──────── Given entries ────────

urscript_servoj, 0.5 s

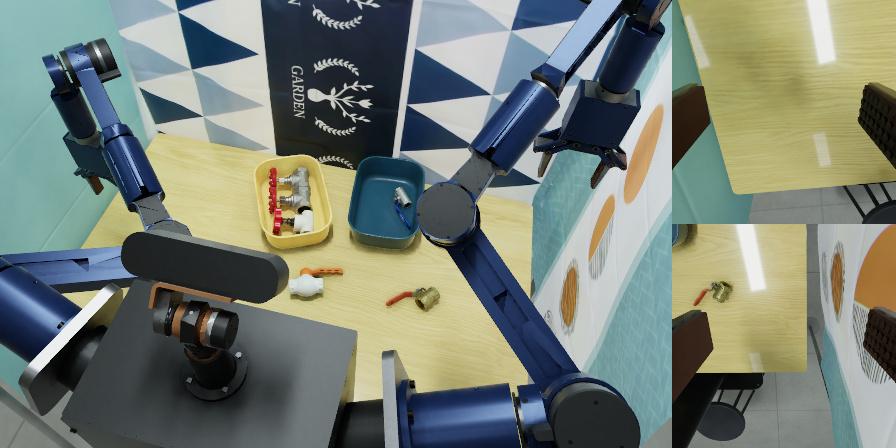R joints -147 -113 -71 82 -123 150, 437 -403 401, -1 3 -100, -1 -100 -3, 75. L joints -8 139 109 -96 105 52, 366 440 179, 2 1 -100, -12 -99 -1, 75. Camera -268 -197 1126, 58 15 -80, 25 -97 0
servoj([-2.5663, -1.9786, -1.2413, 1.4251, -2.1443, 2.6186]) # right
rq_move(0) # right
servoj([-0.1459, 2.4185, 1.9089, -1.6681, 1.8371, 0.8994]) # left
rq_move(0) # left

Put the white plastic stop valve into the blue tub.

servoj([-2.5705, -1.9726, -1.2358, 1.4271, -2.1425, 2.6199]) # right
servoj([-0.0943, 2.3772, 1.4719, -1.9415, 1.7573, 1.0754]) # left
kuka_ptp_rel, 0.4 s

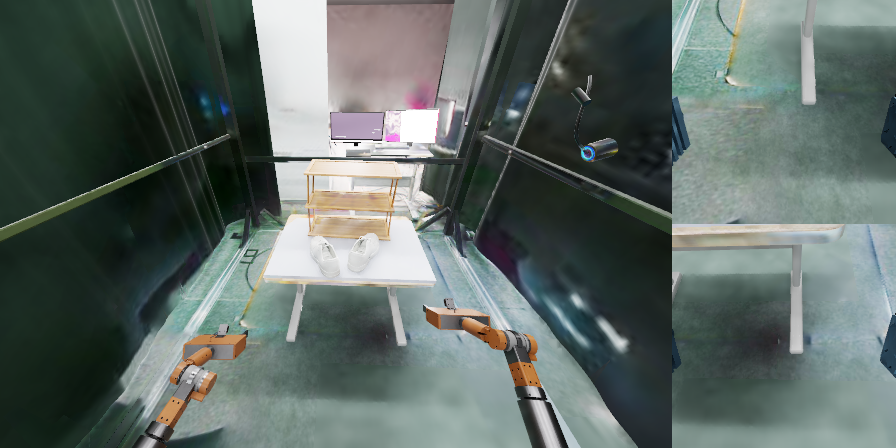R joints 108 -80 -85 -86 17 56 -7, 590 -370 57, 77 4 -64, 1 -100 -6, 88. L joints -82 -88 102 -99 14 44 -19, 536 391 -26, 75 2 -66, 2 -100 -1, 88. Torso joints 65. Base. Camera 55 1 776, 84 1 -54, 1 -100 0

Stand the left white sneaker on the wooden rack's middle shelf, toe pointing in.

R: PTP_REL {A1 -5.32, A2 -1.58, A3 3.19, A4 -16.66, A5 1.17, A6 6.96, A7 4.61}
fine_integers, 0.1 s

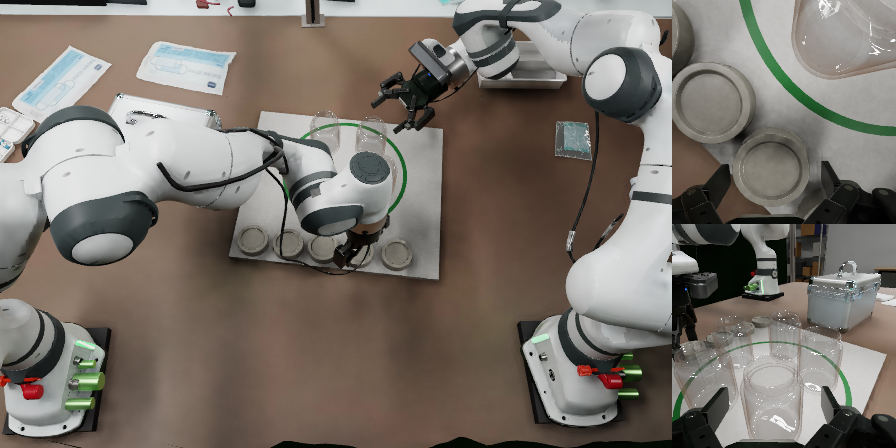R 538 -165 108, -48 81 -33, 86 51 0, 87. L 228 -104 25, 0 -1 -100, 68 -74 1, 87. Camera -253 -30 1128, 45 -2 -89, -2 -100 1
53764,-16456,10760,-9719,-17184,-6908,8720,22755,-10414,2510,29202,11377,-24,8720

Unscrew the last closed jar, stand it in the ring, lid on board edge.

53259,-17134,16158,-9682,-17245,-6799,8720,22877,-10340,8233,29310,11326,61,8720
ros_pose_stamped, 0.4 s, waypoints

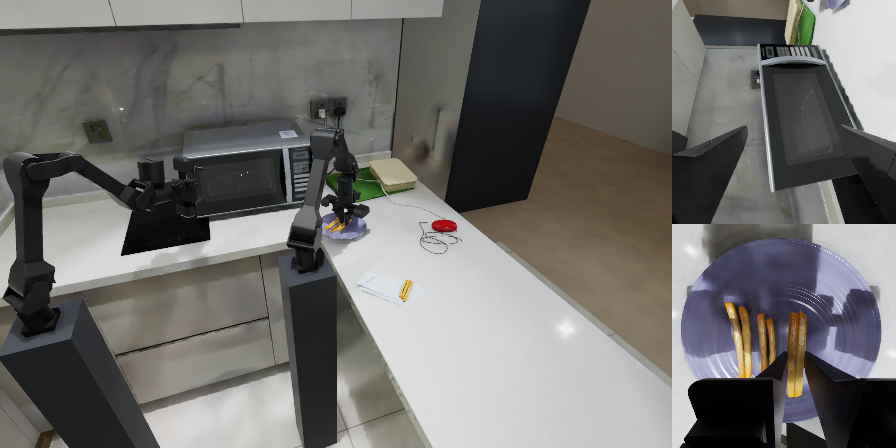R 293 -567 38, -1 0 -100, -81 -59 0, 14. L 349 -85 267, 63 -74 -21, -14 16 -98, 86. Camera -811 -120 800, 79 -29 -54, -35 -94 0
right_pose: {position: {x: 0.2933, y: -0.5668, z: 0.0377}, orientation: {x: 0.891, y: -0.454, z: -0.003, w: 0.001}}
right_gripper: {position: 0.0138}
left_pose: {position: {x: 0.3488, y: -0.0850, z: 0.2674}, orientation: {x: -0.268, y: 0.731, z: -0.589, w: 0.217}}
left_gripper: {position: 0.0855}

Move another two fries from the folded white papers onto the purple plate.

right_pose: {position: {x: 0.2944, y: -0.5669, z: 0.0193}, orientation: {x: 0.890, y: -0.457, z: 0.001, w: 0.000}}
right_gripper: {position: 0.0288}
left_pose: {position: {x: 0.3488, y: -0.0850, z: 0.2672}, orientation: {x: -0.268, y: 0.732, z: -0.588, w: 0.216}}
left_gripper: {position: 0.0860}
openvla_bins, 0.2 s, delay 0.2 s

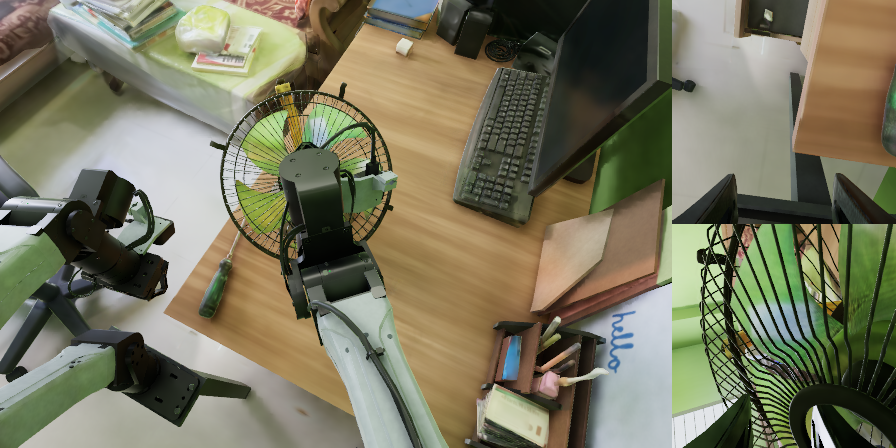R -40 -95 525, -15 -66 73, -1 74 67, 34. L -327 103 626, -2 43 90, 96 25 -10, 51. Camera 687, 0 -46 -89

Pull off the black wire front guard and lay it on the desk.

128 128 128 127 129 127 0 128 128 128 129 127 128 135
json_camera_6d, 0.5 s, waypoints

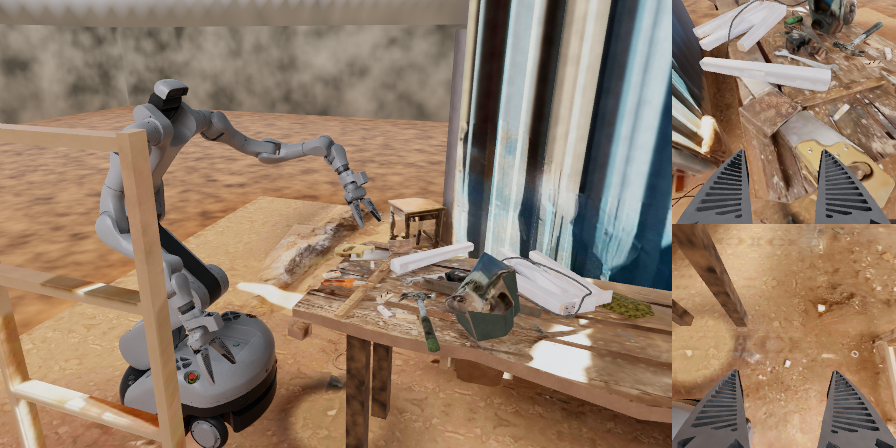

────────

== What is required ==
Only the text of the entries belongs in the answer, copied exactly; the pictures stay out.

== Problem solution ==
urscript_servoj, 0.5 s

R joints -147 -113 -71 82 -123 150, 437 -403 401, -1 3 -100, -1 -100 -3, 75. L joints -8 139 109 -96 105 52, 366 440 179, 2 1 -100, -12 -99 -1, 75. Camera -268 -197 1126, 58 15 -80, 25 -97 0
servoj([-2.5663, -1.9786, -1.2413, 1.4251, -2.1443, 2.6186]) # right
rq_move(0) # right
servoj([-0.1459, 2.4185, 1.9089, -1.6681, 1.8371, 0.8994]) # left
rq_move(0) # left

Put the white plastic stop valve into the blue tub.

servoj([-2.5705, -1.9726, -1.2358, 1.4271, -2.1425, 2.6199]) # right
servoj([-0.0943, 2.3772, 1.4719, -1.9415, 1.7573, 1.0754]) # left
kuka_ptp_rel, 0.4 s

R joints 108 -80 -85 -86 17 56 -7, 590 -370 57, 77 4 -64, 1 -100 -6, 88. L joints -82 -88 102 -99 14 44 -19, 536 391 -26, 75 2 -66, 2 -100 -1, 88. Torso joints 65. Base. Camera 55 1 776, 84 1 -54, 1 -100 0

Stand the left white sneaker on the wooden rack's middle shelf, toe pointing in.

R: PTP_REL {A1 -5.32, A2 -1.58, A3 3.19, A4 -16.66, A5 1.17, A6 6.96, A7 4.61}
fine_integers, 0.1 s

R 538 -165 108, -48 81 -33, 86 51 0, 87. L 228 -104 25, 0 -1 -100, 68 -74 1, 87. Camera -253 -30 1128, 45 -2 -89, -2 -100 1
53764,-16456,10760,-9719,-17184,-6908,8720,22755,-10414,2510,29202,11377,-24,8720

Unscrew the last closed jar, stand it in the ring, lid on board edge.

53259,-17134,16158,-9682,-17245,-6799,8720,22877,-10340,8233,29310,11326,61,8720
ros_pose_stamped, 0.4 s, waypoints

R 293 -567 38, -1 0 -100, -81 -59 0, 14. L 349 -85 267, 63 -74 -21, -14 16 -98, 86. Camera -811 -120 800, 79 -29 -54, -35 -94 0
right_pose: {position: {x: 0.2933, y: -0.5668, z: 0.0377}, orientation: {x: 0.891, y: -0.454, z: -0.003, w: 0.001}}
right_gripper: {position: 0.0138}
left_pose: {position: {x: 0.3488, y: -0.0850, z: 0.2674}, orientation: {x: -0.268, y: 0.731, z: -0.589, w: 0.217}}
left_gripper: {position: 0.0855}

Move another two fries from the folded white papers onto the purple plate.

right_pose: {position: {x: 0.2944, y: -0.5669, z: 0.0193}, orientation: {x: 0.890, y: -0.457, z: 0.001, w: 0.000}}
right_gripper: {position: 0.0288}
left_pose: {position: {x: 0.3488, y: -0.0850, z: 0.2672}, orientation: {x: -0.268, y: 0.732, z: -0.588, w: 0.216}}
left_gripper: {position: 0.0860}
openvla_bins, 0.2 s, delay 0.2 s

R -40 -95 525, -15 -66 73, -1 74 67, 34. L -327 103 626, -2 43 90, 96 25 -10, 51. Camera 687, 0 -46 -89

Pull off the black wire front guard and lay it on the desk.

128 128 128 127 129 127 0 128 128 128 129 127 128 135
json_camera_6d, 0.5 s, waypoints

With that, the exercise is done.